The show launched in 2022. In the years since, the political climate around queer visibility — particularly queer youth visibility — has shifted in ways that are difficult to overstate. In the United States, hundreds of pieces of legislation targeting queer and trans youth have been introduced or passed at state level. Books featuring queer characters have been removed from school libraries. The phrase "parental rights" has been deployed, with increasing aggression, as a mechanism for erasing queer existence from the spaces children occupy. Don't Say Gay laws. Bathroom bills. The systematic dismantling of the administrative scaffolding that made trans youth healthcare possible. These are not abstract culture war skirmishes. They are coordinated efforts to make queer young people invisible, to tell them that their existence is inappropriate, their identities a contagion.
Australia is not immune. The debates feel different here — less legislatively brutal, more socially ambient — but the underlying pressure is recognisable. The sense that queer visibility in spaces involving children is inherently suspect. That it requires justification in a way that straight visibility never does.
Into this context, Heartstopper exists. A show about queer teenagers that is gentle and joyful and G-rated in its depictions of affection, that is explicitly aimed at young people, that has been watched by millions of teenagers around the world and been a lifeline for a significant number of them. The show does not make a political argument. It doesn't need to. Its existence is the argument. The fact of it — sweet, pastel, unashamed — is a direct refutation of the idea that queer young people need to be protected from their own reflections.

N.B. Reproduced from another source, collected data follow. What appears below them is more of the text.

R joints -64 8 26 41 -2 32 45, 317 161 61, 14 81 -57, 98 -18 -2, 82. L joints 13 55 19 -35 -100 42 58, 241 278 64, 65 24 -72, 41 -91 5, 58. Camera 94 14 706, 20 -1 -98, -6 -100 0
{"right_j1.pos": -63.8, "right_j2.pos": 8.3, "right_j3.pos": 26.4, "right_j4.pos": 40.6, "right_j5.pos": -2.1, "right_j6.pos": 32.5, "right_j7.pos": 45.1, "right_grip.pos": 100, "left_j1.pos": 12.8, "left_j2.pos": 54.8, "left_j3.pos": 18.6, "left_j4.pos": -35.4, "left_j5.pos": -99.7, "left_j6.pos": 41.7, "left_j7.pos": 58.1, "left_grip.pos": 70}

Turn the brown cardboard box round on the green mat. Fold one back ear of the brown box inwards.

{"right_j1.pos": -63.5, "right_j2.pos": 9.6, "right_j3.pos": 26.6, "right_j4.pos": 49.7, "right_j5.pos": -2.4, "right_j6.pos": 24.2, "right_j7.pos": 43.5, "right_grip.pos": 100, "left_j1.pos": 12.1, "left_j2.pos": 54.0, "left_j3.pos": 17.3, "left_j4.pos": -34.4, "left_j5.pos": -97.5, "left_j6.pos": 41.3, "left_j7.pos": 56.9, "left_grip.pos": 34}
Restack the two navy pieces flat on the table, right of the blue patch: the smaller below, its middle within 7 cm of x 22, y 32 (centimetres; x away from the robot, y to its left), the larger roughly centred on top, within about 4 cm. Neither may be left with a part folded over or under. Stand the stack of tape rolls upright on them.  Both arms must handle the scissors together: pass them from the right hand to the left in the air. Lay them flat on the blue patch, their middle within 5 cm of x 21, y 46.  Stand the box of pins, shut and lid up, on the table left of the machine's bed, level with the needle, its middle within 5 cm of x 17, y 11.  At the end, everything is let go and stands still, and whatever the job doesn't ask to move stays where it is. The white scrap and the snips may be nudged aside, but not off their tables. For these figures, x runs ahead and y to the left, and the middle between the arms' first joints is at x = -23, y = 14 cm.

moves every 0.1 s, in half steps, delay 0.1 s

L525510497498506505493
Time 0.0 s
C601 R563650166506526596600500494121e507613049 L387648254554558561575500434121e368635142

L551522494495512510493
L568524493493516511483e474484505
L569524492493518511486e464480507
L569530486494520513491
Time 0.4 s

There's something clarifying about watching Heartstopper now, in this moment, rather than when it first aired. What felt like an act of creative generosity in 2022 feels, by 2025, more like an act of resistance. Not because the show changed, but because the context around it did. Nick and Charlie holding hands in a school corridor is the same image it always was. What it means to see it — what it costs, in some corners of the world, to let your kid watch it — that has shifted.
I think about the teenagers watching it right now in states where their existence is being actively legislated against. I think about what it means for them to have a show that treats them as the hero of their own story, without qualification, without a tragedy waiting to teach them something. The toll booth has been built higher in their direction than it was in mine. And Heartstopper just keeps quietly refusing to pay it.
Joy Withheld
Heartstopper made my chest ache in ways I hadn't anticipated. I rewatched it. I let myself feel the grief and the relief together, without trying to resolve them into something tidier. That's what the show earns, finally — not a grand statement about representation or the arc of progress, but something quieter. Permission to feel the loss and the joy simultaneously, without requiring one of them to win.

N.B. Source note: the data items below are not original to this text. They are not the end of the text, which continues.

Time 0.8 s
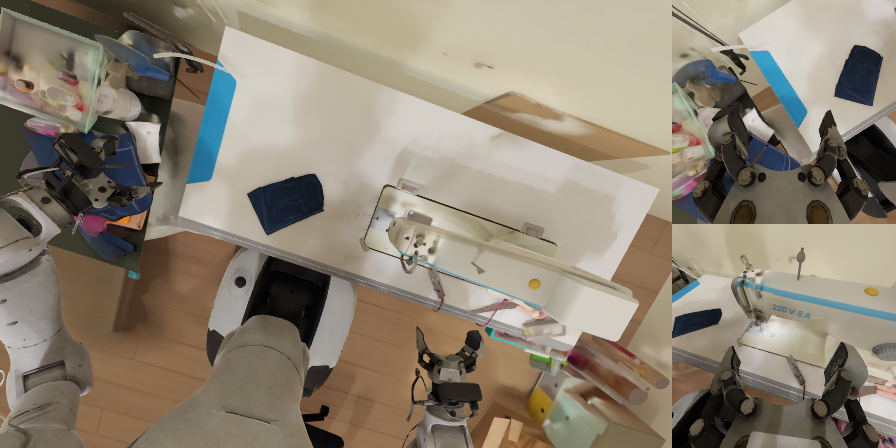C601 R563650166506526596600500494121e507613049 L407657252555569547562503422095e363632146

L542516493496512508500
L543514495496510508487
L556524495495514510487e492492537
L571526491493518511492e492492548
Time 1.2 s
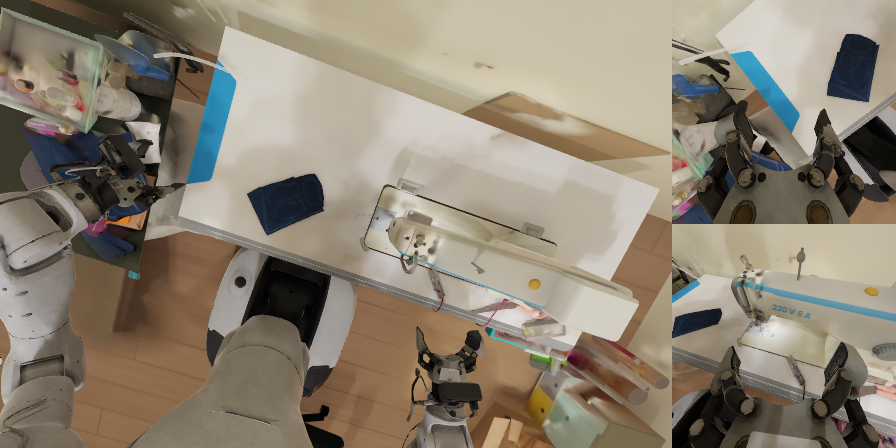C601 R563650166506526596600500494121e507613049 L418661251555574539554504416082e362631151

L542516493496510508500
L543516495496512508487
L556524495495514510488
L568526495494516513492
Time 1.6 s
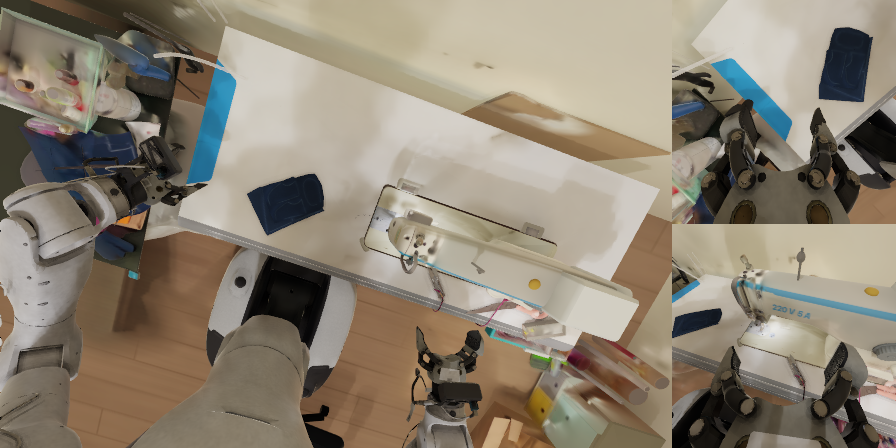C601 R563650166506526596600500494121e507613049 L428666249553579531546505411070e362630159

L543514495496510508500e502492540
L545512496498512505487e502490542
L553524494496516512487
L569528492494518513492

Joy withheld isn't joy lost forever. That's what I keep coming back to. Even arriving late, it finds you.
If You Want More…
Some places to go if the essay opened something up. Young Royals for the operatic version of the same ache — queerness under the weight of duty and inheritance. Love, Victor if you want the sweetness without the pastel. For books: Becky Albertalli's Simon vs. the Homo Sapiens Agenda if you want joy that doesn't cost you, Adam Silvera's They Both Die at the End if you want longing with a knife in it, Ocean Vuong's On Earth We're Briefly Gorgeous if you want tenderness pushed to the edge of what prose can hold.

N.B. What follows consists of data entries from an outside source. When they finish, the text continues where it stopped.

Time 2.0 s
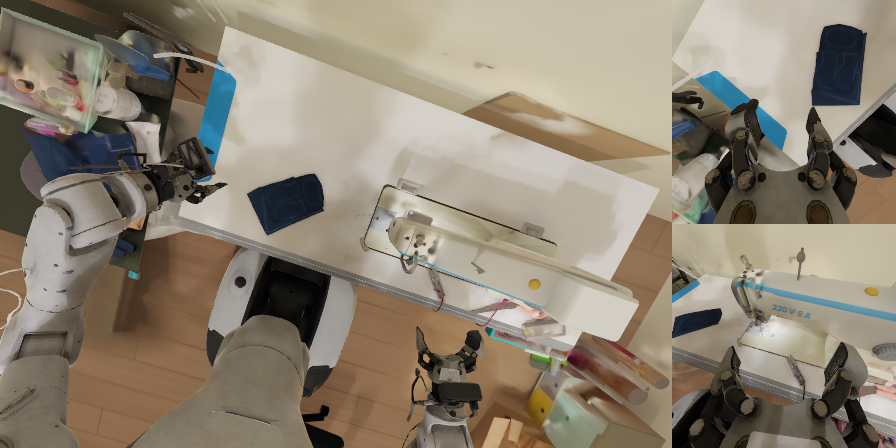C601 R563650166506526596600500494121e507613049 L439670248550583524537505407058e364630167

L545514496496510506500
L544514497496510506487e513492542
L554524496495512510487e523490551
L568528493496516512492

And the Heartstopper soundtrack is exactly what it sounds like — then follow the threads outward. Baby Queen, who appears across all three seasons and whose whole catalogue is essentially the show's emotional register in artist form. Beabadoobee for the quieter ache. CHVRCHES' "Clearest Blue," which scores Nick's bisexual awakening so precisely it almost feels unfair. Wolf Alice for when you need it bigger. Maggie Rogers, Carly Rae Jepsen, Rachel Chinouriri, Cavetown. Girl in Red, MUNA, Troye Sivan, Clairo. Music for the feeling you now have a name for.